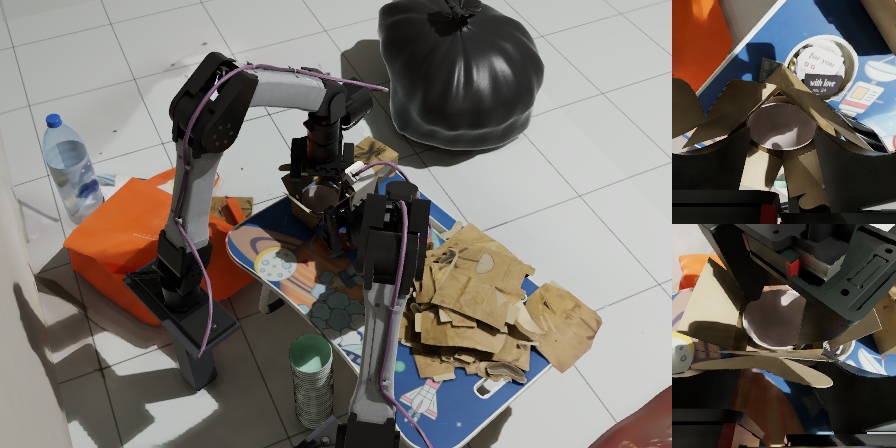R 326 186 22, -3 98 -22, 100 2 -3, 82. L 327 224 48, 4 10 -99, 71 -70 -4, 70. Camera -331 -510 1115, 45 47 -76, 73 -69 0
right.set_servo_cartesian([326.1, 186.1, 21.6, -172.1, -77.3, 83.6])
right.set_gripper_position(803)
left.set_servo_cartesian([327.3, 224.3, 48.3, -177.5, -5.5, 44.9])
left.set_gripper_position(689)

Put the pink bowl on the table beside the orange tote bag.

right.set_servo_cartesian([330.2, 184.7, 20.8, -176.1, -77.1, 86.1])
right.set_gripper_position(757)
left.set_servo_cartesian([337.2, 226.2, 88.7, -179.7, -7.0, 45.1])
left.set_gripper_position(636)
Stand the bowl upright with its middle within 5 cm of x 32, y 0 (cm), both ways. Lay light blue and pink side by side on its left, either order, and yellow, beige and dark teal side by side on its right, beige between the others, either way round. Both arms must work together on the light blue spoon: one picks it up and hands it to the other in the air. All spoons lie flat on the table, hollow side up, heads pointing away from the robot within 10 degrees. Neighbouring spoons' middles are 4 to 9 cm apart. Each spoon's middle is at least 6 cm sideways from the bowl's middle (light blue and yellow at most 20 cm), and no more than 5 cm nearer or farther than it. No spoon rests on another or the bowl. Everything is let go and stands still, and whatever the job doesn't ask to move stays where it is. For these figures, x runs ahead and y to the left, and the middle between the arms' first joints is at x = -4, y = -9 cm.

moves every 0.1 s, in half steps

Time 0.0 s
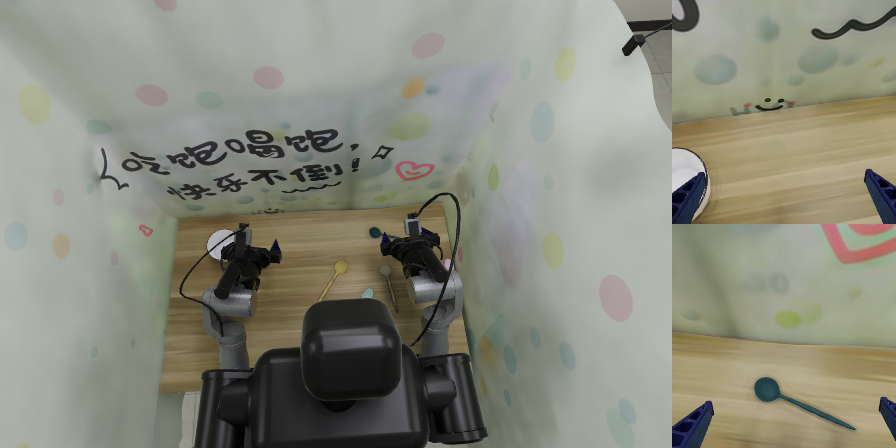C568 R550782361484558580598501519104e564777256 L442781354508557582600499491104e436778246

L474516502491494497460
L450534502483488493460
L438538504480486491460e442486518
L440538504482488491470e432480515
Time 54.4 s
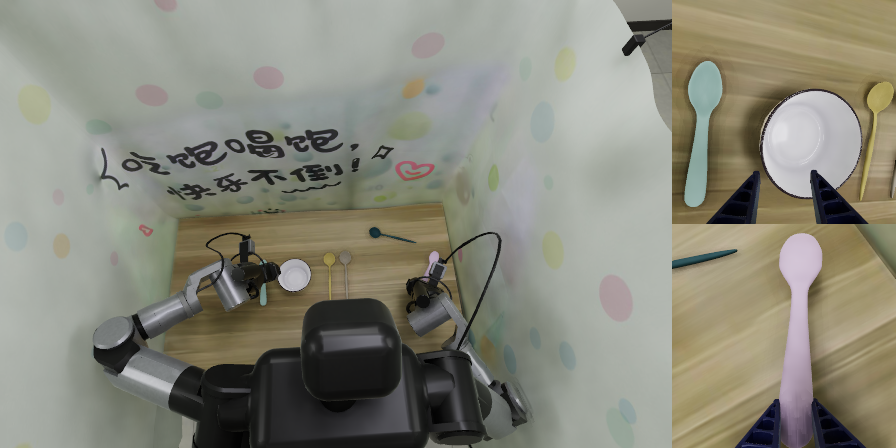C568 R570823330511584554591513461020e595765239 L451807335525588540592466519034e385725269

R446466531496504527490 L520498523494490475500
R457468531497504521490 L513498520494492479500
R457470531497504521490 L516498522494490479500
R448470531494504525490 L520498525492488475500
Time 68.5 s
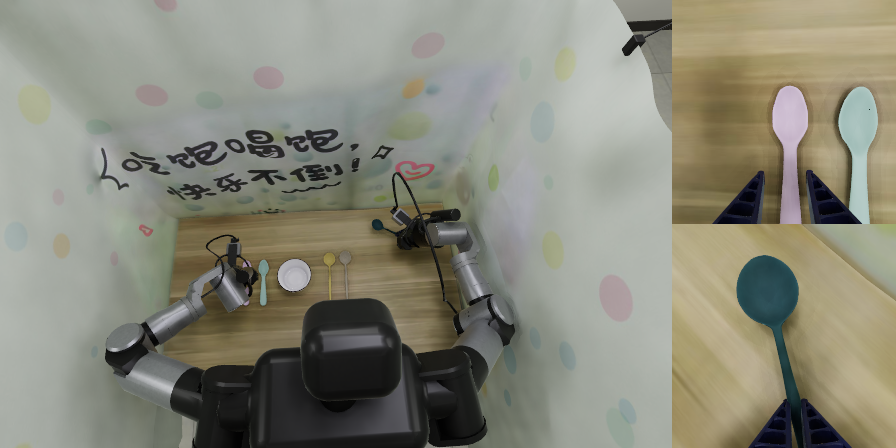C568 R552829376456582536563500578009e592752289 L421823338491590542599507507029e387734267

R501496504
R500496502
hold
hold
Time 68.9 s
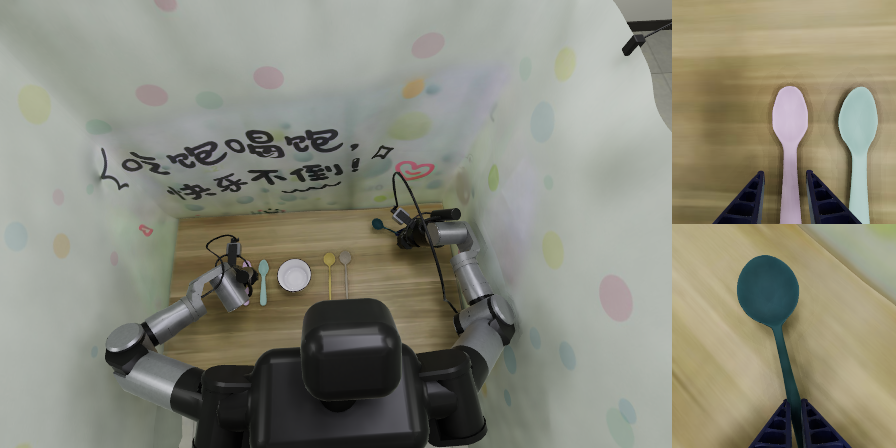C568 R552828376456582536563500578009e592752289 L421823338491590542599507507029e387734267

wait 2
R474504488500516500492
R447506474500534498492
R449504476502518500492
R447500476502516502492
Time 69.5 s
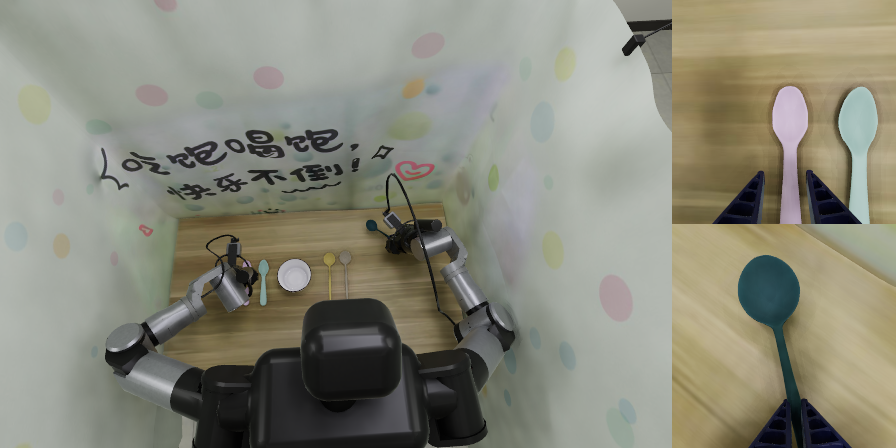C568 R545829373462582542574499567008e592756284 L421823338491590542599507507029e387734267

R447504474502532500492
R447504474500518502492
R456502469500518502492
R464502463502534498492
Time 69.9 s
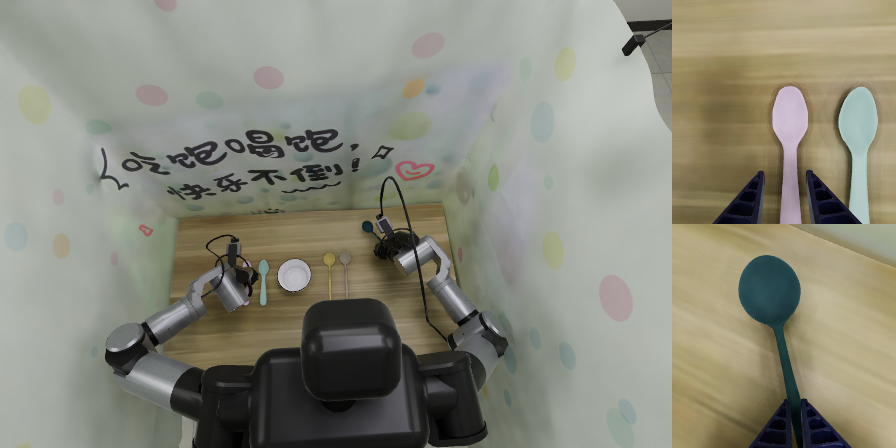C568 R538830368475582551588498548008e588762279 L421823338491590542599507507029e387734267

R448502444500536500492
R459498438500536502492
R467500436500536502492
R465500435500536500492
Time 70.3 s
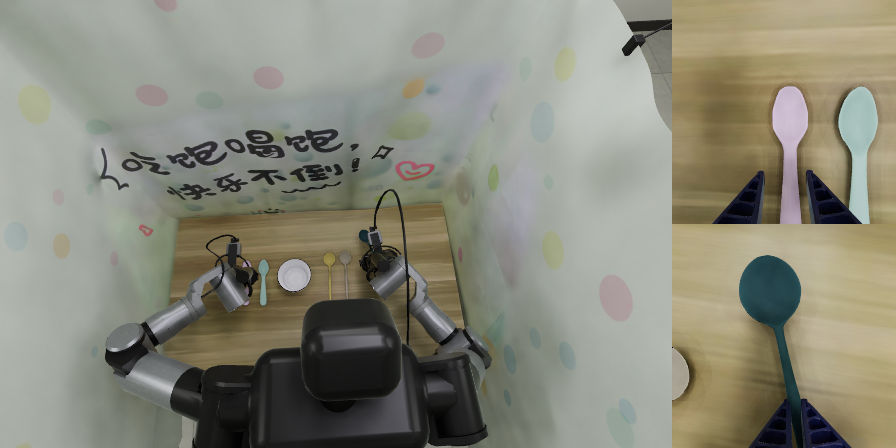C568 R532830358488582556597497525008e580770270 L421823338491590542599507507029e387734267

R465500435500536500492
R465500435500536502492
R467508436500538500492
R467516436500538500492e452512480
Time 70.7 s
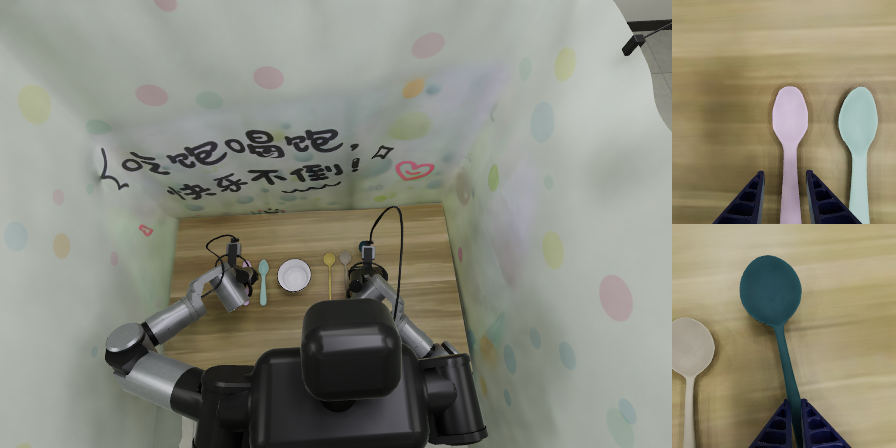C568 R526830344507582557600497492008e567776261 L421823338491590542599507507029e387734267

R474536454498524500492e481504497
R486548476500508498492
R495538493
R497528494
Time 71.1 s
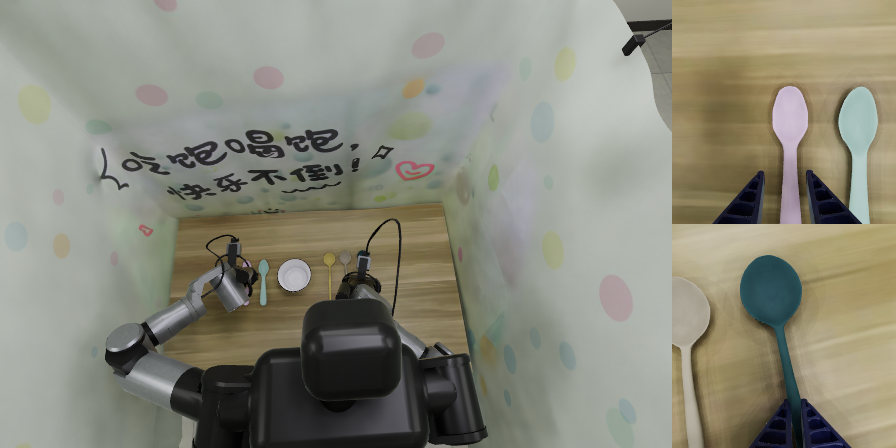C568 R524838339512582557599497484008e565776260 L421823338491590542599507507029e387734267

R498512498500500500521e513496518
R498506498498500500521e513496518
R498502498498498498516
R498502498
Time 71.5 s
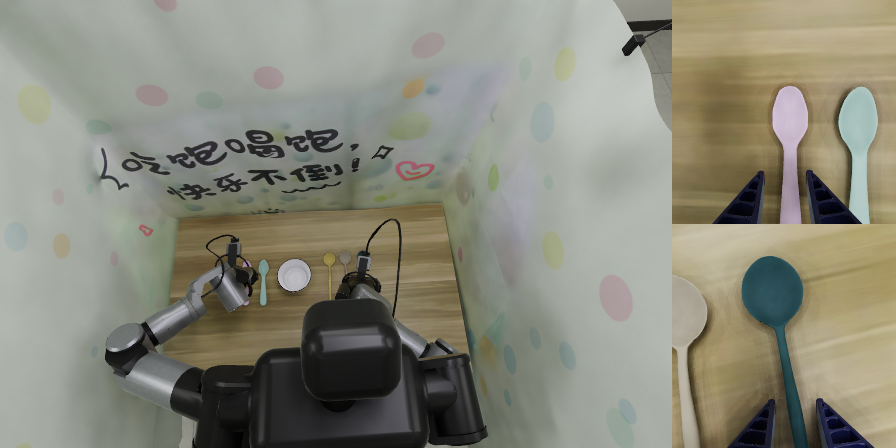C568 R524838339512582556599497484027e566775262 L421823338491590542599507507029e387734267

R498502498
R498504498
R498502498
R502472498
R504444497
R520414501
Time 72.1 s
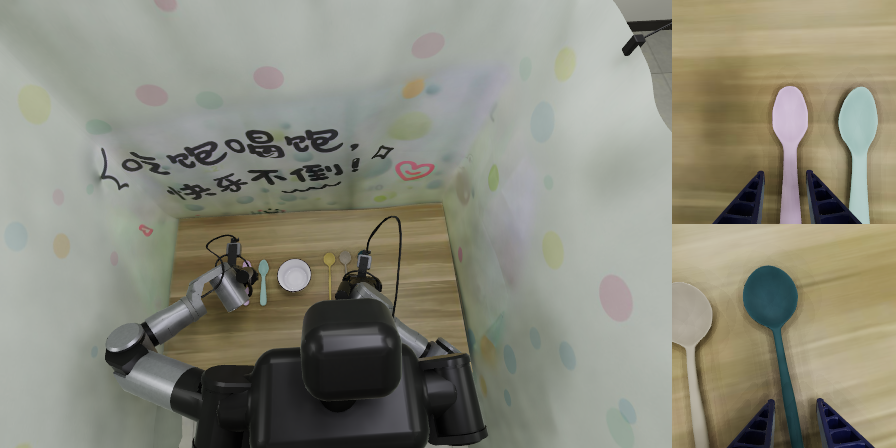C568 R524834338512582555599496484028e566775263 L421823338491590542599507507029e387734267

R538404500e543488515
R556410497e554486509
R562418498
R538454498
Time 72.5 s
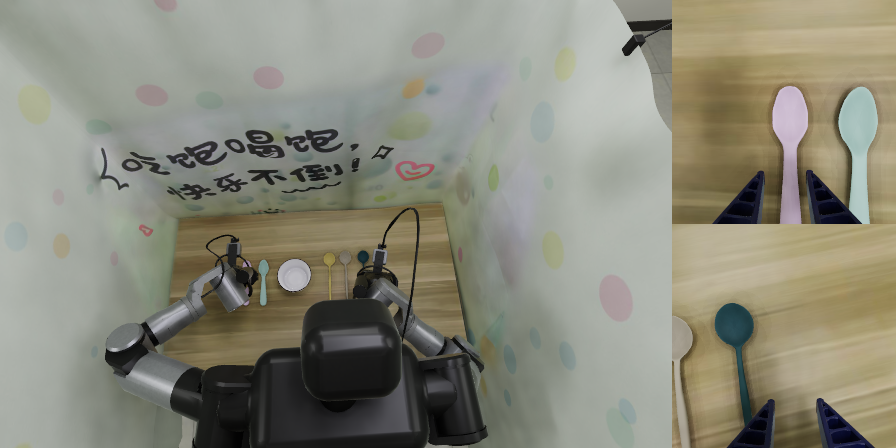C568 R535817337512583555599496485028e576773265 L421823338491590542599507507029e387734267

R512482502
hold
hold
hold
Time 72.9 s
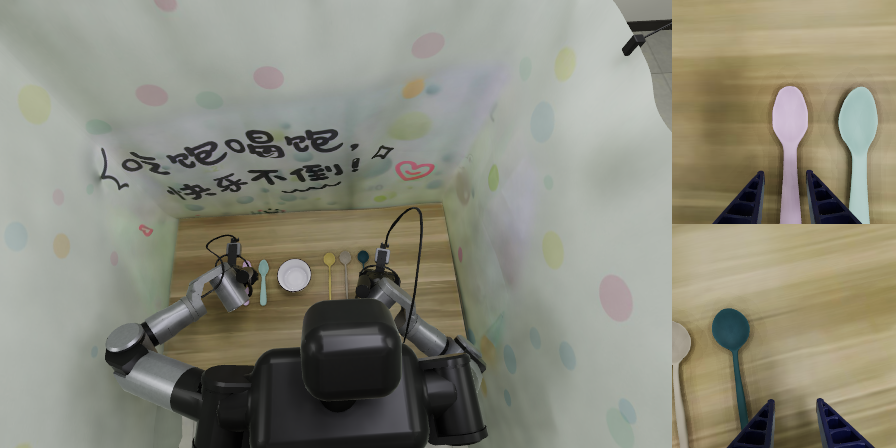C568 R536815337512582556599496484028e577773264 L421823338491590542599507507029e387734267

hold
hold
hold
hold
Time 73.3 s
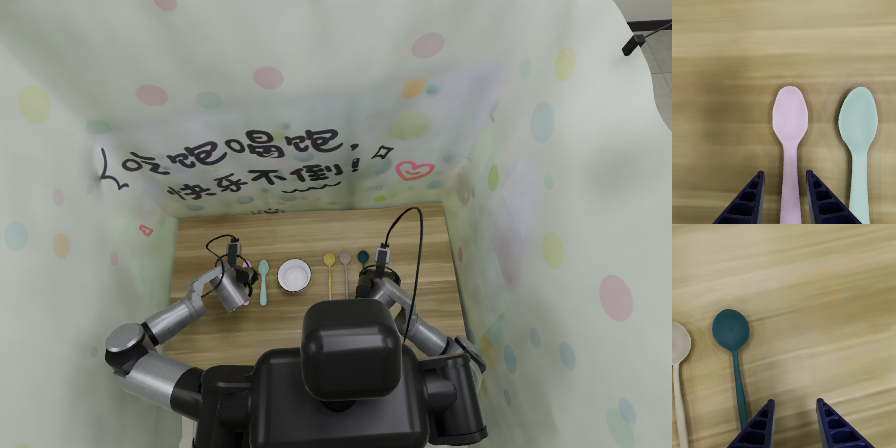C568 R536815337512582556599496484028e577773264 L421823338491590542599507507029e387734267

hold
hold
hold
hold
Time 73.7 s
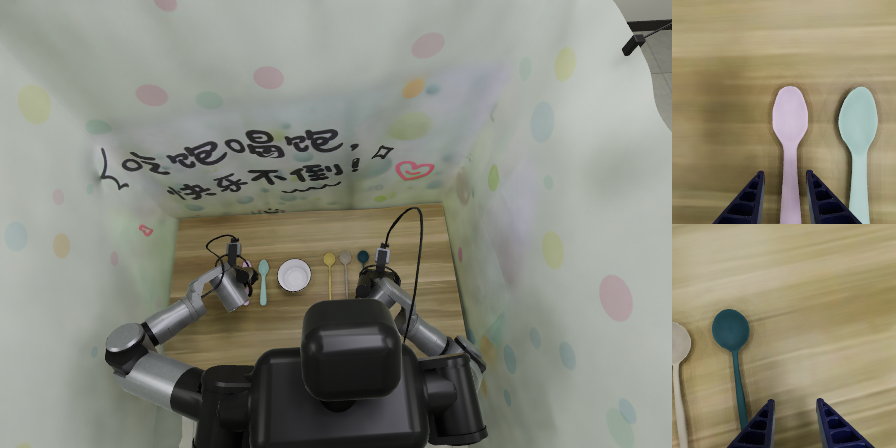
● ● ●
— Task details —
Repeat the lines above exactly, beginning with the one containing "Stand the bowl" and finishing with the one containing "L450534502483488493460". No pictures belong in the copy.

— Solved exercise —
Stand the bowl upright with its middle within 5 cm of x 32, y 0 (cm), both ways. Lay light blue and pink side by side on its left, either order, and yellow, beige and dark teal side by side on its right, beige between the others, either way round. Both arms must work together on the light blue spoon: one picks it up and hands it to the other in the air. All spoons lie flat on the table, hollow side up, heads pointing away from the robot within 10 degrees. Neighbouring spoons' middles are 4 to 9 cm apart. Each spoon's middle is at least 6 cm sideways from the bowl's middle (light blue and yellow at most 20 cm), and no more than 5 cm nearer or farther than it. No spoon rests on another or the bowl. Everything is let go and stands still, and whatever the job doesn't ask to move stays where it is. For these figures, x runs ahead and y to the left, and the middle between the arms' first joints is at x = -4, y = -9 cm.

moves every 0.1 s, in half steps

Time 0.0 s
C568 R550782361484558580598501519104e564777256 L442781354508557582600499491104e436778246

L474516502491494497460
L450534502483488493460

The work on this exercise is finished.